Spiders suitable for spider fighting are almost always adult female orb-weavers from the genus Neoscona. Only the spiders coming from this genus are called damang or kaka (or in English as "derby spiders" or "fighting spiders"). The most commonly utilized species is Neoscona punctigera, but other species used include: Neoscona aldinei, Neoscona ampoyae, Neoscona facundoi, Neoscona lipana, Neoscona marauoyi, Neoscona nautica, Neoscona rumpfi, Neoscona shereeae, Neoscona theisi, and Neoscona vigilans.

The spiders are usually caught in trees and bushes in the early morning or during dusk when the spiders come out to spin webs. After capture or in-between fights, the spiders are stabled in used matchboxes. These matchboxes usually have separate cells to house several spiders. The cells are normally made from discarded cardboard or a single blade of coconut leaf bent several times inside the matchbox. Some trainers assemble a "langsaranan" where the spider is released to a plant enclosed by a net or a plastic bottle with tiny holes.

===Fighting===
Most spider fights are done with a single piece of dried coconut leaf midrib (usually taken from a broom made from such midribs; Cebuano: gungi, Tagalog: walis tingting) or bamboo.
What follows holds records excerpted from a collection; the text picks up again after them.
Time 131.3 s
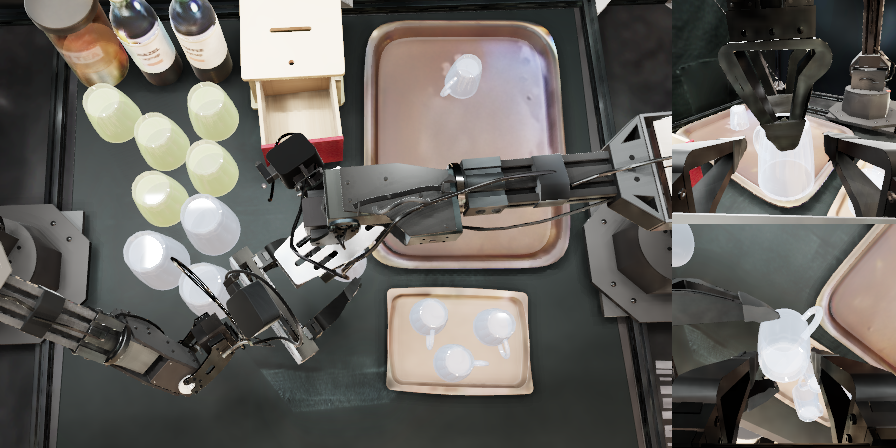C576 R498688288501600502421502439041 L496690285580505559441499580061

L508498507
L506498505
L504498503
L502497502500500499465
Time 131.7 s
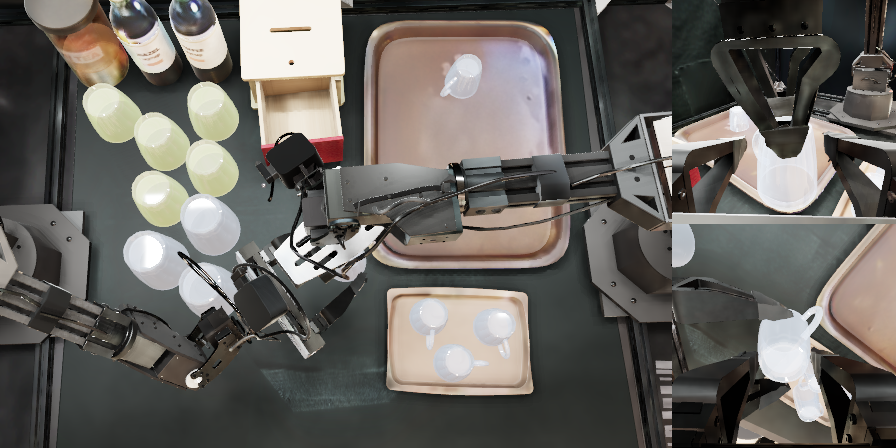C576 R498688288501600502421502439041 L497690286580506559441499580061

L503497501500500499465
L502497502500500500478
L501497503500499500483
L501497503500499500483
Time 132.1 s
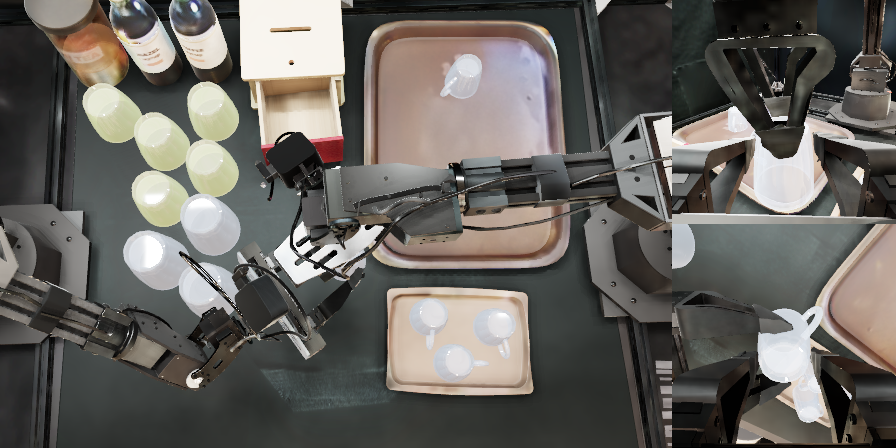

Spiders are placed at both ends and encouraged to move toward each other and fight. The sticks are thin enough to ensure that the spiders have no choice but to meet. It is held by one child who ensures that the spiders do not escape by alternately switching grip from one end to the other. How a fight ends is agreed upon beforehand. Fights to the death will end with one spider being bitten, paralyzed, and swiftly wrapped in silk. Non-lethal matches end when one spider falls from the stick (once or several times, depending on the agreement). Occasionally, the child holding the stick may need to quickly intervene in a non-lethal fight to prevent the winning spider from eating the losing spider.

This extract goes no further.